訪日ゲストに対する受入環境の整備が必要なものとして、主に、決済対応、

通信環境の整備、多言語対応などが挙げられる。

 

(1) 決済対応

 

決済手段として、海外でよく用いられているクレジットカードなどでの

決済が可能になるように整備しておく。

特に、中国・韓国・香港・アメリカはキャッシュレス化が進行しており、

キャッシュレス決済への対応が必要不可欠といえる。

 

(2) 通信環境の整備

 

訪日ゲストの多くが旅行中にスマートフォンを利用しており、無料Wi-Fi

などのニーズが高い。日本は諸外国に比べ無料Wi-Fi環境の整備が遅れて

おり、観光庁のアンケートでも、訪日ゲストが感じる「訪日旅行で最も

困ったこと」として「無料公衆無線LAN」が上位にランクインするなど、

彼らにとっては自国で無料Wi-Fiを利用できることが当たり前になっている。

また、モバイルWi-Fiルーター、SIMカードの利用なども増えていること

から、これらの周知・広報および入手場所を拡大し、通信環境の整備を

はかる必要がある。

 

(3) 多言語対応

 

観光庁の「平成29年度 訪日外国人旅行者の受入環境整備における国内の

多言語対応に関するアンケート」によると、訪日ゲストが感じる「多言語

表示・コミュニケーションで困った場所」として、「飲食・小売店」との

回答が最も多くなっている。

訪日ゲストに対して、小売業は接客コミュニケーション、店頭表示、商品

説明の3つの面から多言語対応が必要となる。

 

一、接客コミュニケーション

 

接客コミュニケーションでは、笑顔と簡単な英語、中国語、韓国語での

接客で訪日ゲストを迎え入れ、素敵な買物体験を提供することが求められる。

 

二、店頭表示

 

店頭表示では、来店から購買時において不可欠な情報を多言語やピクト

グラムで表示し、快適な買物環境を提供することが求められる。

 

□ ピクトグラム(英語: pictogram)あるいはピクトグラフ(英語:

 pictograph)とは、

 

一般に「絵文字」「絵単語」などと呼ばれ、何らかの情報や注意を示す

ために表示される視覚記号(サイン)の1つである。

地と図に明度差のある2色を用いて、表したい概念を単純な図として表現

する技法が用いられる。

 

三、商品説明

 

商品説明では、商品のメーカーが発信する商品情報を訪日ゲストへ提供し、

日本の商品を安心して購入し、安全に利用してもらうことが求められる。

小売業の多言語対応については、全国の小売店対象に永続的に利用できる

指針として、「小売業の多言語対応ガイドライン」が公表されている。

本ガイドラインは、より多くの小売店もしくは小売業者が、より迅速、

かつ、効率的に多言語対応を進めるための手引きとして作成されたもの

であり、小売業の自主的ガイドラインとして、訪日ゲストの不便解消、

満足度向上と小売業の国際的対応力向上、生産性向上のために積極的に

活用するべきである。

 

⑥ 新型コロナウイルス感染症の拡大に伴うインバウンドへの影響

 

日本の外国人誘致(インバウンド)は、「2020年に訪日外国人客数4,000万人」と

いう目標を掲げてこれまで急成長してきた。

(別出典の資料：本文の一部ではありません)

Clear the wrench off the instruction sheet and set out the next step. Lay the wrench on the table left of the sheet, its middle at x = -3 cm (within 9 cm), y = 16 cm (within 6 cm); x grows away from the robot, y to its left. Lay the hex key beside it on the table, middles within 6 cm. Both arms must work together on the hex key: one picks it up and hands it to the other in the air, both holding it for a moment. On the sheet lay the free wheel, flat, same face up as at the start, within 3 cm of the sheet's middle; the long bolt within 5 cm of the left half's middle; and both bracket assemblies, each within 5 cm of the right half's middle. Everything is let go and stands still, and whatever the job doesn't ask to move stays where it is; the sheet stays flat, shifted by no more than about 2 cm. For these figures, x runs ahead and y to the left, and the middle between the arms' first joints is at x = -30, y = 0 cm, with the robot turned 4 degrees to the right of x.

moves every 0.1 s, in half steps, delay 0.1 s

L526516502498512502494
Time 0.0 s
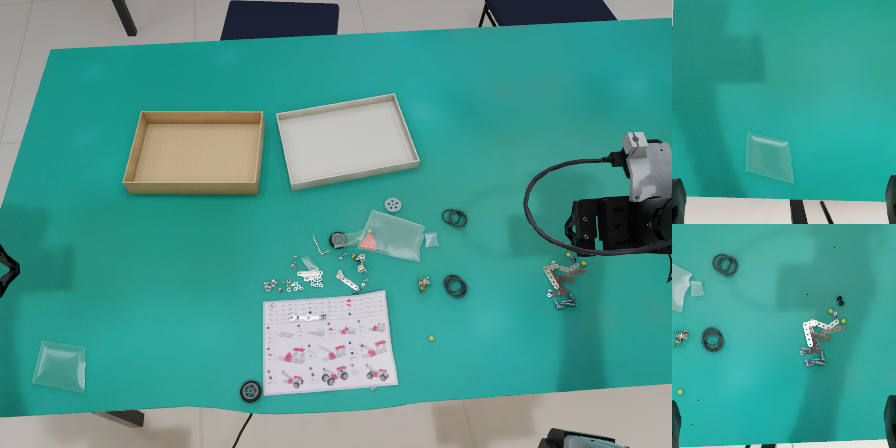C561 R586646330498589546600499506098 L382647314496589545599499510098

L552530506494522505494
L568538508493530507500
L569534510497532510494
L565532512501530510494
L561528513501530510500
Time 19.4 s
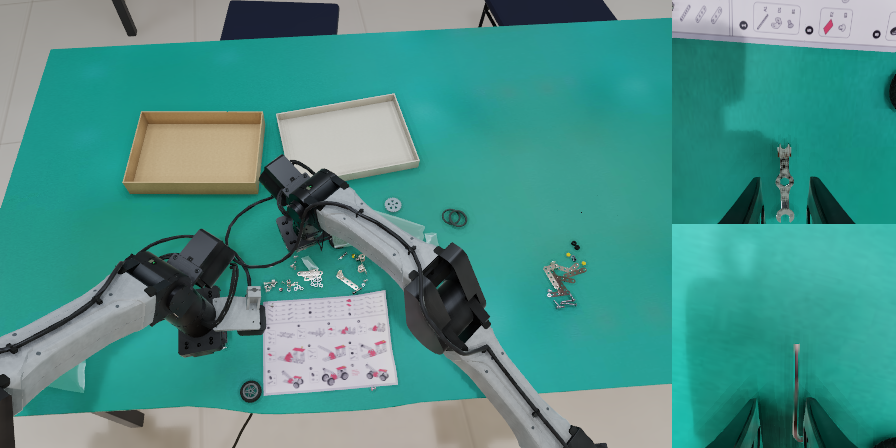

しかし、新型コロナウイルス

世界的拡大の影響によって、2020年5月の訪日外国人数(推計値)は、前年

同月比99.9%減のわずか1,700人まで落ち込み、単月の訪日外国人数と

しては、JNTOが統計を取り始めた1964年以降、過去最小となった(99.9%の

減少幅は4月に続き2か月連続)。

JNTOは「新型コロナウイルス感染症の拡大により、世界的に旅行需要が

停滞している状況にあり、感染症の推移とともに今後の市場動向を注視

していく必要がある」としており、今後もしばらくは訪日客数が増加に

転じる見込みは薄いものと思われる。

観光コンテンツの魅力、価格、アクセス(交通ネットワーク)などは旅行先を

選ぶ際の重要な要素となっているが、新型コロナウイルスの後には新たな

基準が加わると思われる。なかでも、「クリーン(清潔)」であることは

不可欠な基準となろう。たとえば、シンガポールでは政府が「SGクリーン

認証」制度を推進している。SGクリーン認証は、消毒衛生管理において

最高レベルのコミットメントを達成していると認められた企業に対して、

シンガポール政府から認定される制度である。

このような制度が各国で導入され、安全と信頼を旅行客にPRすることが

必須となる。

次に、「サスティナビリティ(持続可能性)」が挙げられる。

あまりに多くの外国人観光客が訪れることで、地域住民の生活や文化財、

自然環境に悪影響が出ているため、規制をしながら「持続可能な観光」を

目指す動きがある。たとえば、日本の京都などでもオーバーツーリズム

深刻な問題となっており、同市では富裕層誘致による「量より質」の観光

戦略を打ち出し、改善に向けて対策に乗り出している。

今後は、オーバーツーリズムへの規制と、観光客の密集を避ける対策が

求められることになるであろう。

 

□ オーバーツーリズム

 

特定の観光地において、訪問客の著しい増加などが、地域住民の生活や

自然環境、景観などに対して受忍制度を超える負の影響をもたらしたり、

観光客の満足度を著しく低下させるような状況をいう。

「観光公害」とも呼ばれる。

 

 

この続きは、次回に。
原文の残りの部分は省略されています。